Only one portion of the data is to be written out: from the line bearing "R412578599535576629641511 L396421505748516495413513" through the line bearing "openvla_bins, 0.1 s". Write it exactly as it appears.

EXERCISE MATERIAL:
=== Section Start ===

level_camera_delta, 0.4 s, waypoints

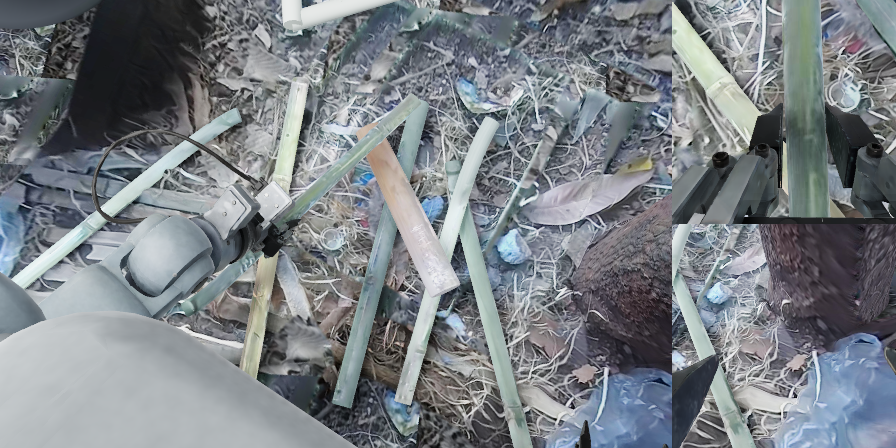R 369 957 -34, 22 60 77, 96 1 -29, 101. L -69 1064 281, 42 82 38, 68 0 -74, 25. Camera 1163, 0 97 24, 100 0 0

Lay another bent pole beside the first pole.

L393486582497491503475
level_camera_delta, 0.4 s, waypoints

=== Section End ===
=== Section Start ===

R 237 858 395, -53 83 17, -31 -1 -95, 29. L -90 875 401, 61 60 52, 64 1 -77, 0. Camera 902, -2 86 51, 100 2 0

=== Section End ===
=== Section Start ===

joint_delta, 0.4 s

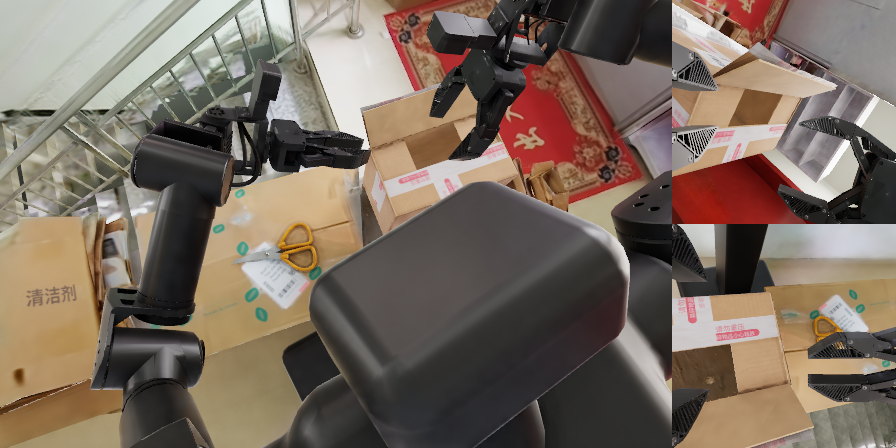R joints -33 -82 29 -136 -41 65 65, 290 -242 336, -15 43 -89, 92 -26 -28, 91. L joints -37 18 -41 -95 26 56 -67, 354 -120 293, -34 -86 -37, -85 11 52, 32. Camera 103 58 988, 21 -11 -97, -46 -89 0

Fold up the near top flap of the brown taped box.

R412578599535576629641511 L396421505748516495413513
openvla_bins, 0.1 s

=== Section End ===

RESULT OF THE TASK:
R412578599535576629641511 L396421505748516495413513
openvla_bins, 0.1 s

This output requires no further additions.